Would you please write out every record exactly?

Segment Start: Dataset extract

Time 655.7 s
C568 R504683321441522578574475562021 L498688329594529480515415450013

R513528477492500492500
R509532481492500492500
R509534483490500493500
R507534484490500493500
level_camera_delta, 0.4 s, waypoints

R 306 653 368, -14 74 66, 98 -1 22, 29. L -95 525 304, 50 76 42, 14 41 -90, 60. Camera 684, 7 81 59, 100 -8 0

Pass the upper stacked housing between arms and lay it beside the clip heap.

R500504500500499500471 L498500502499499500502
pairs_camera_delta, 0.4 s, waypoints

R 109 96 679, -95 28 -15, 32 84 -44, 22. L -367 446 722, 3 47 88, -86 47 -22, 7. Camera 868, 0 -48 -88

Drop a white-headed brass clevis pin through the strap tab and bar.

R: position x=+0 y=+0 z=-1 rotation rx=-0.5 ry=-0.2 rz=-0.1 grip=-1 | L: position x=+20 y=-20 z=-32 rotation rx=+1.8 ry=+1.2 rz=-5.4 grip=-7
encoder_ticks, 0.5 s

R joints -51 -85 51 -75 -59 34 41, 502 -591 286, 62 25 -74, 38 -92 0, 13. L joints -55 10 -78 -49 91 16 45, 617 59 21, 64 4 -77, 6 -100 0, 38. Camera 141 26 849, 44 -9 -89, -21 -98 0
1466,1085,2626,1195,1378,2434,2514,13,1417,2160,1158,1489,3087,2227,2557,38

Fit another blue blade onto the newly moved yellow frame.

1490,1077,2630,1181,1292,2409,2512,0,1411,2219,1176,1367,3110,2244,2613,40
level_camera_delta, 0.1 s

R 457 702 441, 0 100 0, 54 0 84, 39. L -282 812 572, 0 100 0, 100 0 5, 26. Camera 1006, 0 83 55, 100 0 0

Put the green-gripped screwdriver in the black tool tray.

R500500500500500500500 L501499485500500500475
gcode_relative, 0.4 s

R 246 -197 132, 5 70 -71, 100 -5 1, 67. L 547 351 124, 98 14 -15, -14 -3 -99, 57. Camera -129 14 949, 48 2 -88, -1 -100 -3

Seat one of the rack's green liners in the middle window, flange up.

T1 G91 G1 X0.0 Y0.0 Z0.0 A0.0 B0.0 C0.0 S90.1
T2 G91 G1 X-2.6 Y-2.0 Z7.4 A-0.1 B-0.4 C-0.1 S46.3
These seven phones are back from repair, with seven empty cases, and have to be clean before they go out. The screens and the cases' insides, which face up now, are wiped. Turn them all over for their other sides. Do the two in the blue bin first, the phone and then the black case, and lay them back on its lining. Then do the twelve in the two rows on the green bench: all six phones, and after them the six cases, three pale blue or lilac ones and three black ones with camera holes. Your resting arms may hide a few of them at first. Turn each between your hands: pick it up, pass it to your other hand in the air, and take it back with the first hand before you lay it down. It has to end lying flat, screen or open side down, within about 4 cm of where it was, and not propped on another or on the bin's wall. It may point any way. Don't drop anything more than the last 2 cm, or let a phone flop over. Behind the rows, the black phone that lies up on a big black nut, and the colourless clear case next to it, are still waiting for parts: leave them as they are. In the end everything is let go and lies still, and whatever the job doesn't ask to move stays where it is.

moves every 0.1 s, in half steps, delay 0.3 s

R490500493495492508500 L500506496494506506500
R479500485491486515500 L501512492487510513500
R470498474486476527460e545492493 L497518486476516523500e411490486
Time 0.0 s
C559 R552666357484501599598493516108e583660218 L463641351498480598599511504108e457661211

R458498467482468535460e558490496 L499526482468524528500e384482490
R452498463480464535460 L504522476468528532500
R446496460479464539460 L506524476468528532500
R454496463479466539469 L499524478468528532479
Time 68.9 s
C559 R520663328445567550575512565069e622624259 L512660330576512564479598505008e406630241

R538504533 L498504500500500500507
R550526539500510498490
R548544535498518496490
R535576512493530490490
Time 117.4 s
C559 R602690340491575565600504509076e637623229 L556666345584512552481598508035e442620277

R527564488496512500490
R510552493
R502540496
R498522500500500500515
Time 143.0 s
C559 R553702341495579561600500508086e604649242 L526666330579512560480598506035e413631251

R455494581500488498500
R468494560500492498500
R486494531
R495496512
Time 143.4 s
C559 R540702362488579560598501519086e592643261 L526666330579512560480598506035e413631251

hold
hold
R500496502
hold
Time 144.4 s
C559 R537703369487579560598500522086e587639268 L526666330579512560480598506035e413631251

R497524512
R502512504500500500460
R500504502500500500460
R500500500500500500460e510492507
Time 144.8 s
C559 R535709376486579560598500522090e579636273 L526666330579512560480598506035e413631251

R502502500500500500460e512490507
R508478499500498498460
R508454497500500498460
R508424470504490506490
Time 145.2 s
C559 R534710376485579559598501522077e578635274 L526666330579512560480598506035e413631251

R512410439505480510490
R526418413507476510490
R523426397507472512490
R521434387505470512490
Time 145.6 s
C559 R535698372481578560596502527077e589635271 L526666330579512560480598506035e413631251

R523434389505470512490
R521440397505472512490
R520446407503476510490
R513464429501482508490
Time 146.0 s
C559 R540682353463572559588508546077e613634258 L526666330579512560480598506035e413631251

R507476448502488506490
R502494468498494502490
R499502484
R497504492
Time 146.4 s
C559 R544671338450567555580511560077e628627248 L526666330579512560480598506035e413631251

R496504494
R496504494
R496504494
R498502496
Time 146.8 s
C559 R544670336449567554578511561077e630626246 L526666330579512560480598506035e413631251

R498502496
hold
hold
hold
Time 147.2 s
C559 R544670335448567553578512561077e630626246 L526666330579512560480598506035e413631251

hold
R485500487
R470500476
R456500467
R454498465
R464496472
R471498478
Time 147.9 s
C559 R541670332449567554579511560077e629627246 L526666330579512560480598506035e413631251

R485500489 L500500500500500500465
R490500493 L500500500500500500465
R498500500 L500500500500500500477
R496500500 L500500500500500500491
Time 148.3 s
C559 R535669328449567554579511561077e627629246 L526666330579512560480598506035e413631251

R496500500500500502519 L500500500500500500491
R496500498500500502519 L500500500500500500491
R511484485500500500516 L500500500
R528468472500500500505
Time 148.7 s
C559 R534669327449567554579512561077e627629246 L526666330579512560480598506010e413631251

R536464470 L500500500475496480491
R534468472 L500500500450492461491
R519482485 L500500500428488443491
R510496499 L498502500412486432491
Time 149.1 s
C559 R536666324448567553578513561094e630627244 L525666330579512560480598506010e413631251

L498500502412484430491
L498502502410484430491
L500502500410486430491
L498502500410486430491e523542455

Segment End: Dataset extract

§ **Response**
Time 655.7 s
C568 R504683321441522578574475562021 L498688329594529480515415450013

R513528477492500492500
R509532481492500492500
R509534483490500493500
R507534484490500493500
level_camera_delta, 0.4 s, waypoints

R 306 653 368, -14 74 66, 98 -1 22, 29. L -95 525 304, 50 76 42, 14 41 -90, 60. Camera 684, 7 81 59, 100 -8 0

Pass the upper stacked housing between arms and lay it beside the clip heap.

R500504500500499500471 L498500502499499500502
pairs_camera_delta, 0.4 s, waypoints

R 109 96 679, -95 28 -15, 32 84 -44, 22. L -367 446 722, 3 47 88, -86 47 -22, 7. Camera 868, 0 -48 -88

Drop a white-headed brass clevis pin through the strap tab and bar.

R: position x=+0 y=+0 z=-1 rotation rx=-0.5 ry=-0.2 rz=-0.1 grip=-1 | L: position x=+20 y=-20 z=-32 rotation rx=+1.8 ry=+1.2 rz=-5.4 grip=-7
encoder_ticks, 0.5 s

R joints -51 -85 51 -75 -59 34 41, 502 -591 286, 62 25 -74, 38 -92 0, 13. L joints -55 10 -78 -49 91 16 45, 617 59 21, 64 4 -77, 6 -100 0, 38. Camera 141 26 849, 44 -9 -89, -21 -98 0
1466,1085,2626,1195,1378,2434,2514,13,1417,2160,1158,1489,3087,2227,2557,38

Fit another blue blade onto the newly moved yellow frame.

1490,1077,2630,1181,1292,2409,2512,0,1411,2219,1176,1367,3110,2244,2613,40
level_camera_delta, 0.1 s

R 457 702 441, 0 100 0, 54 0 84, 39. L -282 812 572, 0 100 0, 100 0 5, 26. Camera 1006, 0 83 55, 100 0 0

Put the green-gripped screwdriver in the black tool tray.

R500500500500500500500 L501499485500500500475
gcode_relative, 0.4 s

R 246 -197 132, 5 70 -71, 100 -5 1, 67. L 547 351 124, 98 14 -15, -14 -3 -99, 57. Camera -129 14 949, 48 2 -88, -1 -100 -3

Seat one of the rack's green liners in the middle window, flange up.

T1 G91 G1 X0.0 Y0.0 Z0.0 A0.0 B0.0 C0.0 S90.1
T2 G91 G1 X-2.6 Y-2.0 Z7.4 A-0.1 B-0.4 C-0.1 S46.3
These seven phones are back from repair, with seven empty cases, and have to be clean before they go out. The screens and the cases' insides, which face up now, are wiped. Turn them all over for their other sides. Do the two in the blue bin first, the phone and then the black case, and lay them back on its lining. Then do the twelve in the two rows on the green bench: all six phones, and after them the six cases, three pale blue or lilac ones and three black ones with camera holes. Your resting arms may hide a few of them at first. Turn each between your hands: pick it up, pass it to your other hand in the air, and take it back with the first hand before you lay it down. It has to end lying flat, screen or open side down, within about 4 cm of where it was, and not propped on another or on the bin's wall. It may point any way. Don't drop anything more than the last 2 cm, or let a phone flop over. Behind the rows, the black phone that lies up on a big black nut, and the colourless clear case next to it, are still waiting for parts: leave them as they are. In the end everything is let go and lies still, and whatever the job doesn't ask to move stays where it is.

moves every 0.1 s, in half steps, delay 0.3 s

R490500493495492508500 L500506496494506506500
R479500485491486515500 L501512492487510513500
R470498474486476527460e545492493 L497518486476516523500e411490486
Time 0.0 s
C559 R552666357484501599598493516108e583660218 L463641351498480598599511504108e457661211

R458498467482468535460e558490496 L499526482468524528500e384482490
R452498463480464535460 L504522476468528532500
R446496460479464539460 L506524476468528532500
R454496463479466539469 L499524478468528532479
Time 68.9 s
C559 R520663328445567550575512565069e622624259 L512660330576512564479598505008e406630241

R538504533 L498504500500500500507
R550526539500510498490
R548544535498518496490
R535576512493530490490
Time 117.4 s
C559 R602690340491575565600504509076e637623229 L556666345584512552481598508035e442620277

R527564488496512500490
R510552493
R502540496
R498522500500500500515
Time 143.0 s
C559 R553702341495579561600500508086e604649242 L526666330579512560480598506035e413631251

R455494581500488498500
R468494560500492498500
R486494531
R495496512
Time 143.4 s
C559 R540702362488579560598501519086e592643261 L526666330579512560480598506035e413631251

hold
hold
R500496502
hold
Time 144.4 s
C559 R537703369487579560598500522086e587639268 L526666330579512560480598506035e413631251

R497524512
R502512504500500500460
R500504502500500500460
R500500500500500500460e510492507
Time 144.8 s
C559 R535709376486579560598500522090e579636273 L526666330579512560480598506035e413631251

R502502500500500500460e512490507
R508478499500498498460
R508454497500500498460
R508424470504490506490
Time 145.2 s
C559 R534710376485579559598501522077e578635274 L526666330579512560480598506035e413631251

R512410439505480510490
R526418413507476510490
R523426397507472512490
R521434387505470512490
Time 145.6 s
C559 R535698372481578560596502527077e589635271 L526666330579512560480598506035e413631251

R523434389505470512490
R521440397505472512490
R520446407503476510490
R513464429501482508490
Time 146.0 s
C559 R540682353463572559588508546077e613634258 L526666330579512560480598506035e413631251

R507476448502488506490
R502494468498494502490
R499502484
R497504492
Time 146.4 s
C559 R544671338450567555580511560077e628627248 L526666330579512560480598506035e413631251

R496504494
R496504494
R496504494
R498502496
Time 146.8 s
C559 R544670336449567554578511561077e630626246 L526666330579512560480598506035e413631251

R498502496
hold
hold
hold
Time 147.2 s
C559 R544670335448567553578512561077e630626246 L526666330579512560480598506035e413631251

hold
R485500487
R470500476
R456500467
R454498465
R464496472
R471498478
Time 147.9 s
C559 R541670332449567554579511560077e629627246 L526666330579512560480598506035e413631251

R485500489 L500500500500500500465
R490500493 L500500500500500500465
R498500500 L500500500500500500477
R496500500 L500500500500500500491
Time 148.3 s
C559 R535669328449567554579511561077e627629246 L526666330579512560480598506035e413631251

R496500500500500502519 L500500500500500500491
R496500498500500502519 L500500500500500500491
R511484485500500500516 L500500500
R528468472500500500505
Time 148.7 s
C559 R534669327449567554579512561077e627629246 L526666330579512560480598506010e413631251

R536464470 L500500500475496480491
R534468472 L500500500450492461491
R519482485 L500500500428488443491
R510496499 L498502500412486432491
Time 149.1 s
C559 R536666324448567553578513561094e630627244 L525666330579512560480598506010e413631251

L498500502412484430491
L498502502410484430491
L500502500410486430491
L498502500410486430491e523542455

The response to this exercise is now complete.